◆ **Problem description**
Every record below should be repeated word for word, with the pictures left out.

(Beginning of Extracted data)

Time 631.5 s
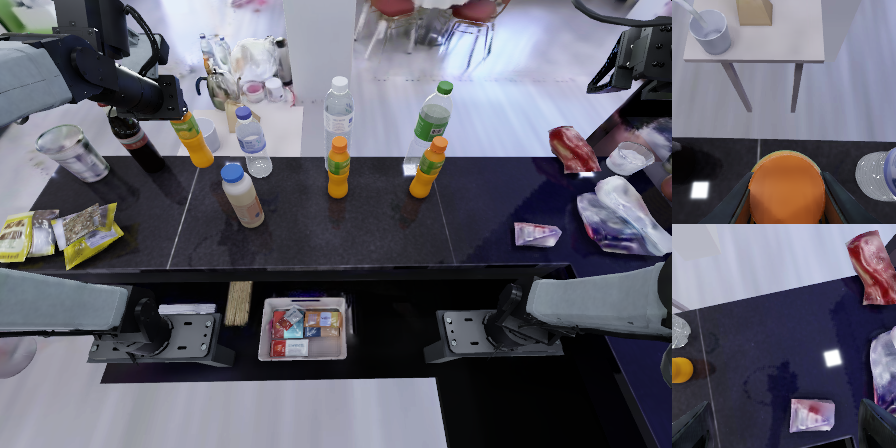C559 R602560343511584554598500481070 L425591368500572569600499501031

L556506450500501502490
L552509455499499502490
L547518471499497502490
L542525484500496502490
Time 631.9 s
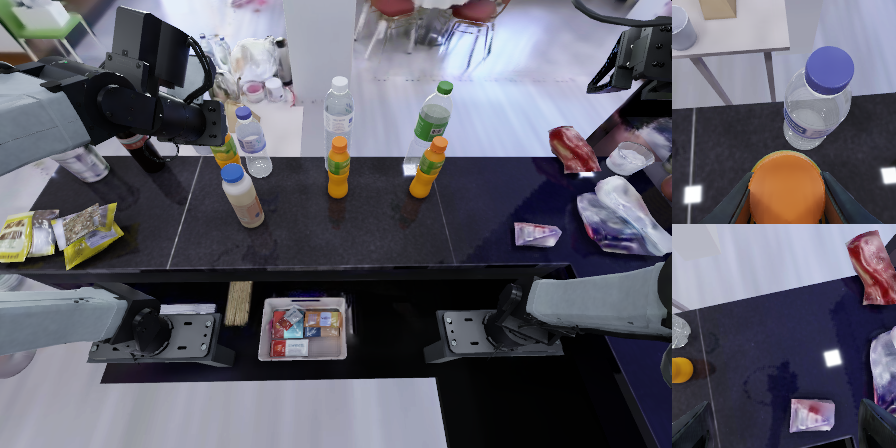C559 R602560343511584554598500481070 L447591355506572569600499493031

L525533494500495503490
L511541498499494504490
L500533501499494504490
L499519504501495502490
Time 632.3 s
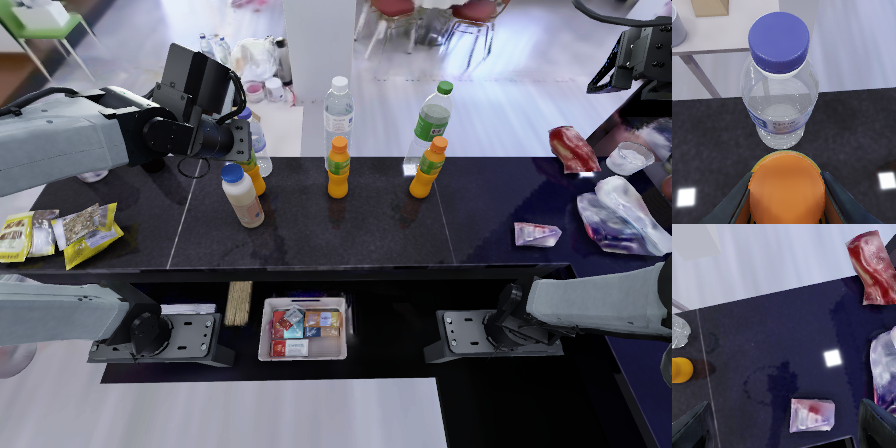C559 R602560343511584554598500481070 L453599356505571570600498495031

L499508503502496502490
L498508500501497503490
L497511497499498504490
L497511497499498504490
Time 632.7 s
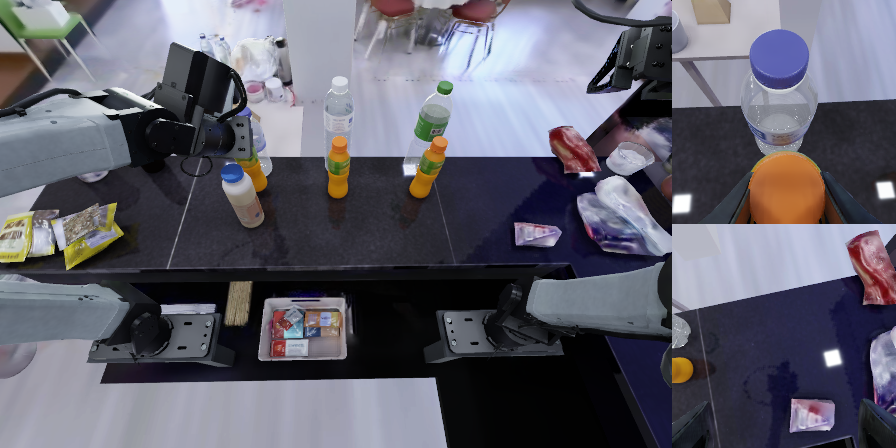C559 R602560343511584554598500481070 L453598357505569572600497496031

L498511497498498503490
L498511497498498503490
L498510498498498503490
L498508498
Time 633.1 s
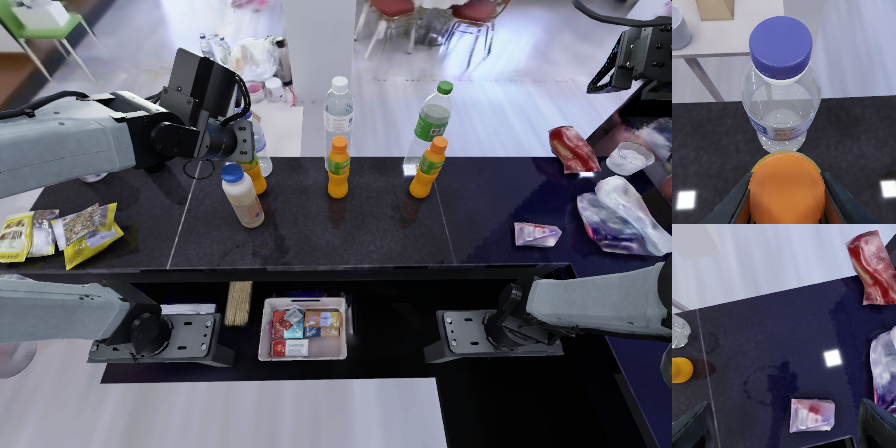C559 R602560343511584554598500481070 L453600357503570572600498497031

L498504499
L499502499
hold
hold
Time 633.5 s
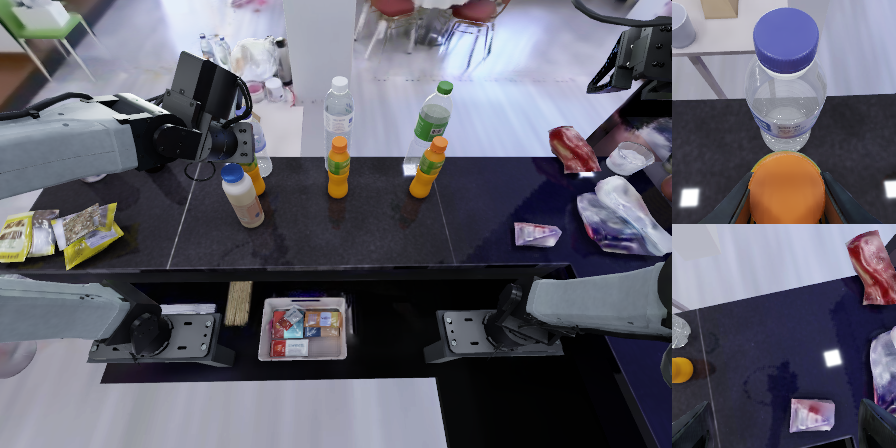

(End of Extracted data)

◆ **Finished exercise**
Time 631.5 s
C559 R602560343511584554598500481070 L425591368500572569600499501031

L556506450500501502490
L552509455499499502490
L547518471499497502490
L542525484500496502490
Time 631.9 s
C559 R602560343511584554598500481070 L447591355506572569600499493031

L525533494500495503490
L511541498499494504490
L500533501499494504490
L499519504501495502490
Time 632.3 s
C559 R602560343511584554598500481070 L453599356505571570600498495031

L499508503502496502490
L498508500501497503490
L497511497499498504490
L497511497499498504490
Time 632.7 s
C559 R602560343511584554598500481070 L453598357505569572600497496031

L498511497498498503490
L498511497498498503490
L498510498498498503490
L498508498
Time 633.1 s
C559 R602560343511584554598500481070 L453600357503570572600498497031

L498504499
L499502499
hold
hold
Time 633.5 s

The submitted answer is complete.